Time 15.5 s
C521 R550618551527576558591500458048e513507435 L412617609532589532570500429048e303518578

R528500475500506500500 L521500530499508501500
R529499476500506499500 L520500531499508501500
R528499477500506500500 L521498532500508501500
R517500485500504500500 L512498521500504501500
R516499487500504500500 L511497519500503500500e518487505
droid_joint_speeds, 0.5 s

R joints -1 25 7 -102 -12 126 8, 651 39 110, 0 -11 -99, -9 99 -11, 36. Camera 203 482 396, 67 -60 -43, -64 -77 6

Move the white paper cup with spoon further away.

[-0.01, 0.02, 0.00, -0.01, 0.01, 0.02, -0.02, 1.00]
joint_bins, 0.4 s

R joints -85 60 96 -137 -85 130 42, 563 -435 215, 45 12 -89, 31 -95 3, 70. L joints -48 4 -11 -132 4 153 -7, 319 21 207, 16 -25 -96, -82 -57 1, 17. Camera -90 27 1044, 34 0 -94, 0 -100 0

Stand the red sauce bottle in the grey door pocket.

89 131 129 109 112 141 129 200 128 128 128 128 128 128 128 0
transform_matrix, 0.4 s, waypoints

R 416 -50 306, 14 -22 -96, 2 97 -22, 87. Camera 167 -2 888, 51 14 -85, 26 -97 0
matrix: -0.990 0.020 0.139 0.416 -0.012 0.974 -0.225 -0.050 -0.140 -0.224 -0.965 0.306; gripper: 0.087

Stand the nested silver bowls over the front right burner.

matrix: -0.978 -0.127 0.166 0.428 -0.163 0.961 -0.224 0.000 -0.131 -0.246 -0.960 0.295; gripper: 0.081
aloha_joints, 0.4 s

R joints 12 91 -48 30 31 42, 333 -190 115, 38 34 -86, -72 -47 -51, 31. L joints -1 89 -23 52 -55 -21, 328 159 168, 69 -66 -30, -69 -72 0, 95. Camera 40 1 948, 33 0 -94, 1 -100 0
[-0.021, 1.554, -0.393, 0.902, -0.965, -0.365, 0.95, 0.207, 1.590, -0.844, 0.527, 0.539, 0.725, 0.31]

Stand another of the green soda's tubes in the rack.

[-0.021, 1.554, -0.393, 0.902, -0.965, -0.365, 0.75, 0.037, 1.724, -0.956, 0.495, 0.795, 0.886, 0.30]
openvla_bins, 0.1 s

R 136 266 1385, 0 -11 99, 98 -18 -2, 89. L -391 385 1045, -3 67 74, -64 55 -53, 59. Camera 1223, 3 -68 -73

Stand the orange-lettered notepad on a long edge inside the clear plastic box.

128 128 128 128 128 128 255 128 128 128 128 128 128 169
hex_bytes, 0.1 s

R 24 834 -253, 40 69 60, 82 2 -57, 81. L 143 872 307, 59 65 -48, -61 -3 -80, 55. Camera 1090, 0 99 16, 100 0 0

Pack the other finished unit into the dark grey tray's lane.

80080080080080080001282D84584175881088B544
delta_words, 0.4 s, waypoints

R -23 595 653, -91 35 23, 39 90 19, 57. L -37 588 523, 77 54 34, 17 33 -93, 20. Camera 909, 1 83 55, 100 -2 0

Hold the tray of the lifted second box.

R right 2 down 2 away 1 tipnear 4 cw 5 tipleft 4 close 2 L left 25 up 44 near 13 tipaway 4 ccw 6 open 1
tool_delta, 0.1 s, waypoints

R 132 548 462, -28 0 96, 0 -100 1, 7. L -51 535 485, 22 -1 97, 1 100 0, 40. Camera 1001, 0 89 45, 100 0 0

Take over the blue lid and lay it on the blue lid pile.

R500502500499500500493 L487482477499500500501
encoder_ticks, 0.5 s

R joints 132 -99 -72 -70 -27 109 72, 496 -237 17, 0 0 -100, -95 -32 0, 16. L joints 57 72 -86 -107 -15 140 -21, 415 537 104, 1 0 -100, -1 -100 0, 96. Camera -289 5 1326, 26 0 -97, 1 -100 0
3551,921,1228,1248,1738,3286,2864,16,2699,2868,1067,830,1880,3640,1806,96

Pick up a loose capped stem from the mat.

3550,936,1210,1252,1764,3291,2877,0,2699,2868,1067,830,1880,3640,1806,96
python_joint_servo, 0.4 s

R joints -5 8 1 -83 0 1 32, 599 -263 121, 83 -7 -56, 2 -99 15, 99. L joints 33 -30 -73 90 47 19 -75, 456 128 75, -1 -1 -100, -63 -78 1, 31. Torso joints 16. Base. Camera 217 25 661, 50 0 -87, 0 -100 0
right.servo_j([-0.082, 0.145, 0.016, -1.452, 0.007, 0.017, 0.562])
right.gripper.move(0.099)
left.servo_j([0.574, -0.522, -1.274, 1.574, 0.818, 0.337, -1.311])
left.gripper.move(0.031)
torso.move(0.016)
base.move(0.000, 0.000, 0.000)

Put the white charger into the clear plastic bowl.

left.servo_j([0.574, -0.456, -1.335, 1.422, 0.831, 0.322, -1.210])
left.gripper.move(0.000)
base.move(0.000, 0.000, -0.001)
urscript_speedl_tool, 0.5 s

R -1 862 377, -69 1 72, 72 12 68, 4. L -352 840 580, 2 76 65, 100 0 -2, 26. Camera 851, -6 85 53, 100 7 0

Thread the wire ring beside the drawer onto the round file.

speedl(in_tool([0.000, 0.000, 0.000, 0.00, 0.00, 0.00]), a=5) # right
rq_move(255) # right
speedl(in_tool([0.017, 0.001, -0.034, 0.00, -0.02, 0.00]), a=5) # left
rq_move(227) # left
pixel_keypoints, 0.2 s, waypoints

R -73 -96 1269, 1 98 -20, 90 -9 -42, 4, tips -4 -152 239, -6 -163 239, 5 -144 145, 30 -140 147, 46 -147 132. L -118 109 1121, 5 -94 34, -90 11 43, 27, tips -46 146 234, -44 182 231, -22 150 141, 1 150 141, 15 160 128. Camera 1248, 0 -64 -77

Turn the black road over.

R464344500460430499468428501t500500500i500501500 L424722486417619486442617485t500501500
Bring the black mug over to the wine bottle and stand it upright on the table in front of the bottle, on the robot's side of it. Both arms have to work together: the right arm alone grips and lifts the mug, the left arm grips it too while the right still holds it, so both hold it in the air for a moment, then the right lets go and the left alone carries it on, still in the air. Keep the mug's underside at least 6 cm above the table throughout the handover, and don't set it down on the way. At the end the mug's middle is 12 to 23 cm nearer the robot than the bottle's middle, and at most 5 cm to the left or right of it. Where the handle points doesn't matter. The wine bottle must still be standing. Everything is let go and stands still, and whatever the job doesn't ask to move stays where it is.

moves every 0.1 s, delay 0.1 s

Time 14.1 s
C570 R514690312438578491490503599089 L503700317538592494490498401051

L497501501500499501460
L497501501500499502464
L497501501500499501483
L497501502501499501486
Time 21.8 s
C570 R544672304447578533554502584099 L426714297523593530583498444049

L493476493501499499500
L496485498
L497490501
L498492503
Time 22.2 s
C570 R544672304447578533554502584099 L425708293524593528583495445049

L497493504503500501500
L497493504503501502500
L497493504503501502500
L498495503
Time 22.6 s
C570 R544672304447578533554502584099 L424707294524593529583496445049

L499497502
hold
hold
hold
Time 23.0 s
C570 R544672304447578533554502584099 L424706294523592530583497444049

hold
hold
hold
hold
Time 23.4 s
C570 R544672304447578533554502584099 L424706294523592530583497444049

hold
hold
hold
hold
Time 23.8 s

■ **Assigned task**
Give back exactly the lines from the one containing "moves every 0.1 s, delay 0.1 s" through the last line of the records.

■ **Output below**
moves every 0.1 s, delay 0.1 s

Time 14.1 s
C570 R514690312438578491490503599089 L503700317538592494490498401051

L497501501500499501460
L497501501500499502464
L497501501500499501483
L497501502501499501486
Time 21.8 s
C570 R544672304447578533554502584099 L426714297523593530583498444049

L493476493501499499500
L496485498
L497490501
L498492503
Time 22.2 s
C570 R544672304447578533554502584099 L425708293524593528583495445049

L497493504503500501500
L497493504503501502500
L497493504503501502500
L498495503
Time 22.6 s
C570 R544672304447578533554502584099 L424707294524593529583496445049

L499497502
hold
hold
hold
Time 23.0 s
C570 R544672304447578533554502584099 L424706294523592530583497444049

hold
hold
hold
hold
Time 23.4 s
C570 R544672304447578533554502584099 L424706294523592530583497444049

hold
hold
hold
hold
Time 23.8 s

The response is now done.